Azure resource to handle unstructured data sources

496 views Asked by At

we have a requirement to extract dark data from unstructured sources such as letters, rad reports, etc. Please suggest azure resource to extract data from common document formats: DOC, DOCX, PDF, RTF, TXT, HTML, etc and then to do analysis on the extracted data.

1

There are 1 answers

2
Peter Pan On

It sounds like you just want to extract raw text or images from these rich text format documents. If only do these, some libraries of parsing different documents is your real needs.

Here is some libraries in Java or Python to do that.
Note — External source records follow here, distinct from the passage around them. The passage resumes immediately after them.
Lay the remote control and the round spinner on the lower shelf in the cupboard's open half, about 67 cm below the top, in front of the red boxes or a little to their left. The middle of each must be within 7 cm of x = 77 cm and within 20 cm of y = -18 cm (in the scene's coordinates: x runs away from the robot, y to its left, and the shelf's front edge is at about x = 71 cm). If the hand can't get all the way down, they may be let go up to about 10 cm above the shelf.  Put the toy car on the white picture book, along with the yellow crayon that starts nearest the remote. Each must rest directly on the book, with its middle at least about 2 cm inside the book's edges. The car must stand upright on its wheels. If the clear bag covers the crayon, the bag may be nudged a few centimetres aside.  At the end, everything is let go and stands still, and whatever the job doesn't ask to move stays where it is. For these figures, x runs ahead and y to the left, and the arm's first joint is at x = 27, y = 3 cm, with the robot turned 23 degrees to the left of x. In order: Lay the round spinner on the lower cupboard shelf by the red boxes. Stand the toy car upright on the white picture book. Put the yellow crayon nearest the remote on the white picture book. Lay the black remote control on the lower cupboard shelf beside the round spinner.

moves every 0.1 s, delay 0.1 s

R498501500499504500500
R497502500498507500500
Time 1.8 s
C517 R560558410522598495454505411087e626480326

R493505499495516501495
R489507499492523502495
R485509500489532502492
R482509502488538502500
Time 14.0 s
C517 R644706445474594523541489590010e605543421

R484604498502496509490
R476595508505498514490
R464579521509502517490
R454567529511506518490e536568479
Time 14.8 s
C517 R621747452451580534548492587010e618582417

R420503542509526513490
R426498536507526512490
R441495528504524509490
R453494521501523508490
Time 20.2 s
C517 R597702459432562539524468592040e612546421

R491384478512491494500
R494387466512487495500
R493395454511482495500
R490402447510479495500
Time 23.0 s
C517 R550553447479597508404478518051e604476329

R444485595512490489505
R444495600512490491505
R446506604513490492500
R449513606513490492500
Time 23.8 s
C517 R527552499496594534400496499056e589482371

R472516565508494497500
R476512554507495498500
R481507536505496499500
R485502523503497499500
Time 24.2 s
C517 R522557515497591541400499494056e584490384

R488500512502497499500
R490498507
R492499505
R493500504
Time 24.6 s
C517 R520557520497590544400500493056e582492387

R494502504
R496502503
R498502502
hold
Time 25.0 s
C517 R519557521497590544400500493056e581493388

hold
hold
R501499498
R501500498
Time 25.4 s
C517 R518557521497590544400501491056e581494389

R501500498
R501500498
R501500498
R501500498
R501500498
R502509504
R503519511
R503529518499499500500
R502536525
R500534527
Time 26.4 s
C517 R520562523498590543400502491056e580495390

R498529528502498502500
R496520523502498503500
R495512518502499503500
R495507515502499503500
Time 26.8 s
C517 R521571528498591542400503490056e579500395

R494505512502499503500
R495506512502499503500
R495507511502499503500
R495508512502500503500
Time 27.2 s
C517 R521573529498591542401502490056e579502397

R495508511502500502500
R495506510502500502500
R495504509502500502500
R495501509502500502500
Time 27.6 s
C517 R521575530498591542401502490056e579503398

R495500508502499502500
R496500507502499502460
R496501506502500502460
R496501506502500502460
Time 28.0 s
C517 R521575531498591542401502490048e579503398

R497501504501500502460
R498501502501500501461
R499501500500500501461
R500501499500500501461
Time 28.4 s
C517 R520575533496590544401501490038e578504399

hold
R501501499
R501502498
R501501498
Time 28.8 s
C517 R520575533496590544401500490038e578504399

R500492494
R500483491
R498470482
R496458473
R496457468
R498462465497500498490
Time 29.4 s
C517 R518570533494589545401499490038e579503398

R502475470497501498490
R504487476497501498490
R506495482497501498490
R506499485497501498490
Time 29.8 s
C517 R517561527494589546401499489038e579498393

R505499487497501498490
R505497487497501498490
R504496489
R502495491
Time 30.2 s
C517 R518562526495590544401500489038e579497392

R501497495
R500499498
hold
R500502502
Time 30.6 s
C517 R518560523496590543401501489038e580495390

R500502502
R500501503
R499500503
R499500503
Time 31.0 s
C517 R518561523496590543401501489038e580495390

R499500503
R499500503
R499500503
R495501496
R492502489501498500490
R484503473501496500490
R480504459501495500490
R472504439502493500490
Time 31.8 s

If you are using .NET which I'm not familiar with, you can search in Google or Bing to find these alternative for .NET.

  1. To parse the office document like DOC, DOCX: for Java, Apache POI is a good library for extracting data from MS office files; for Python, there seems to be not any package to do that, except using COM object like Word.Application or IronPython (Reading/Writing MS Word files in Python) in .NET on Windows.
  2. To parse PDF files: there are Apache PDFBox, jPDFText for Java and PyPDF2 for Python.
  3. To read RTF format file: Java natively supports via javax.swing.text.rtf.RTFEditorKit which you can get some sample code via search; like #1, also seems none for Python.
  4. To parse HTML files: jsoup for Java and BeautifulSoup & HTMLParser for Python are best for extracting data from HTML.
  5. For reading TXT format files, I think it's simple for any languages. But to extract valuable information from text content, Stanford NLP for Java and NLTK for Python are useful, also using Azure Text Analytics API of Cognitive Service can help doing some like key phrase extraction, and language detection.
  6. Apache Tika toolkit for content analysis is a good solution, too. Even you can deploy it alone and to invoke its REST APIs by Python, other languages.
  7. If you want to extract text from images, you can use Azure Computer Vision API of Cognitive Services to extract printed text or handwritten text, or use the third party library such as Tess4J or others you searched in GitHub.

All of above are almost depended on the third party dev kits without Azure resources. However, you can store these documents in Azure Storage and process them on Azure VM or Batch services, even to analyze the extract data in Azure Jupyter Notebook or use Azure ML to do more deeper research.